Project description
Novel energy harvester to eliminate batteries
Wireless technologies have evolved rapidly in recent years, and energy harvesting techniques are an important element of these new advances. However, more power is needed to service today’s demand for fully autonomous wireless sensors. The EU-funded MetaVEH project is developing innovative lead-free electromechanical energy harvesters that will be easy to install and simple to use. The mechanical core of the new harvesters will integrate lead-free piezoelectric patches enhanced by the unique wave control capacities of resonant elastic metamaterials. The goal is to eventually eliminate the use of batteries, which are expensive and come with a toxic chemical cost. With the use of the project’s vibration energy harvesters (VEH) as a primary power source, batteries will no longer be necessary and sensors will become fully autonomous.
Objective
Increasing demand for fully autonomous wireless sensors to service the emerging technologies of the internet of things, remote and real time monitoring of vulnerable environments or self-sensing smart structures is driving a requirement for efficient and novel methods of energy harvesting.
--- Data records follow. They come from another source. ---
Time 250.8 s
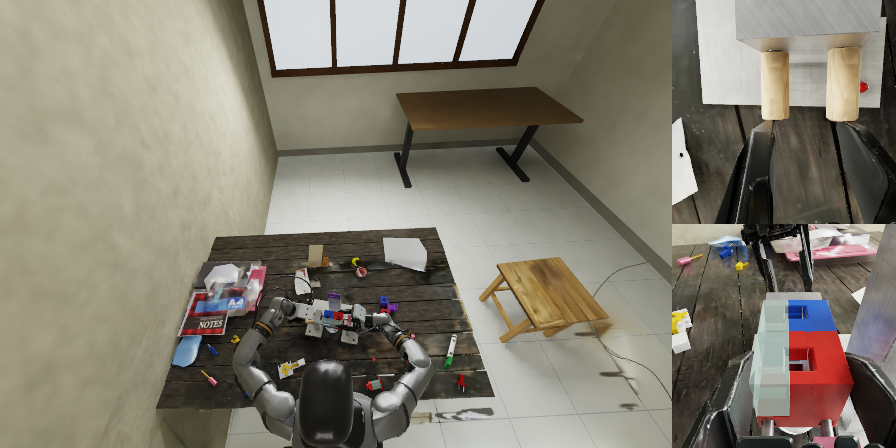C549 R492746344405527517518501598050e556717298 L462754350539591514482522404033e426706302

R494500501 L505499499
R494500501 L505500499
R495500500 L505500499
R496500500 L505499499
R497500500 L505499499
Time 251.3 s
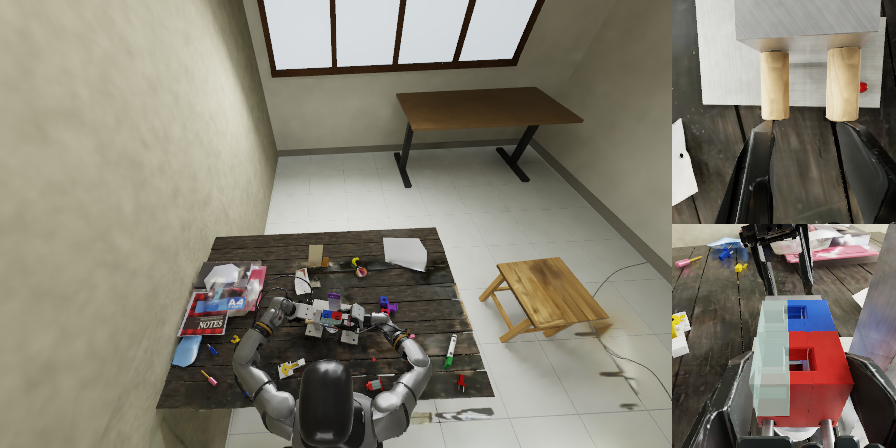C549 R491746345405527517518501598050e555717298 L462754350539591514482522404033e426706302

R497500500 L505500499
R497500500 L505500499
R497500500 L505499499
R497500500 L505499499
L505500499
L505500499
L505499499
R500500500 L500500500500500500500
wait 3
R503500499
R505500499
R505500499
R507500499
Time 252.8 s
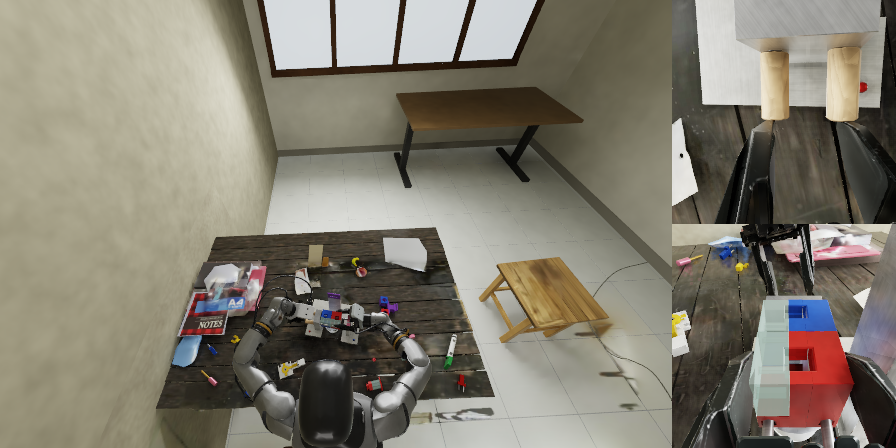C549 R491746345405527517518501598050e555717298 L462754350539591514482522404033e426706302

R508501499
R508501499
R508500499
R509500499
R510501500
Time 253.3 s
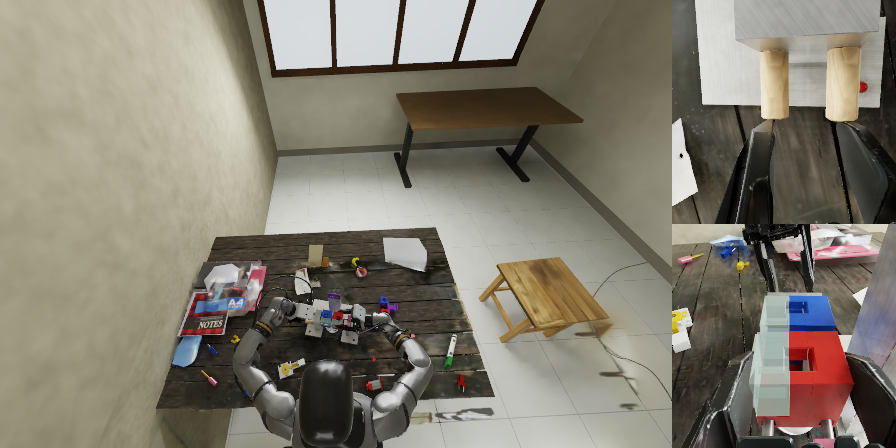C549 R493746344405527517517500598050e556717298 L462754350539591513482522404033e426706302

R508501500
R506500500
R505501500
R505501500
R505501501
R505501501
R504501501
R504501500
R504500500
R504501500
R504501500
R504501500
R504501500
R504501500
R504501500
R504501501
The sensor's data communication has a substantial power requirement that presents a serious constraint upon the number of sensors, and their capability. Our primary aim is to realise innovative Lead-free electromechanical energy harvesters; these will be easily installed, to power, in a clean and low-cost manner, autonomous wireless sensing devices thereby eliminating batteries and human intervention: This will revolutionise sensor applications whilst simultaneously reducing chemical waste. This is timely as in current solutions battery replacement is either logistically impossible or too expensive and batteries carry a toxic chemical cost. Solar panels have the environmental drawback of using toxic materials. In our vision of future sensor technology, with our vibration energy harvesters (VEH) as their primary power source, a battery, will become unnecessary, and their associated chemical waste will no longer occur, and these sensors will become truly autonomous. The harvester's mechanical core will draw on advanced multiresonator designs, integrating Lead-free piezoelectric patches enhanced by the unique wave control capacities of resonant elastic metamaterials. Currently microVEH, though promising, suffers due to frequency mismatch: We have the ambition to bridge the gap between different scales by leveraging the potential of metamaterials. This will dramatically increase the energy available for harvesting, and operational bandwidth. For electronic applications the integration of rectifiers in the circuitry will allow for the full exploitation of the multiresonant design.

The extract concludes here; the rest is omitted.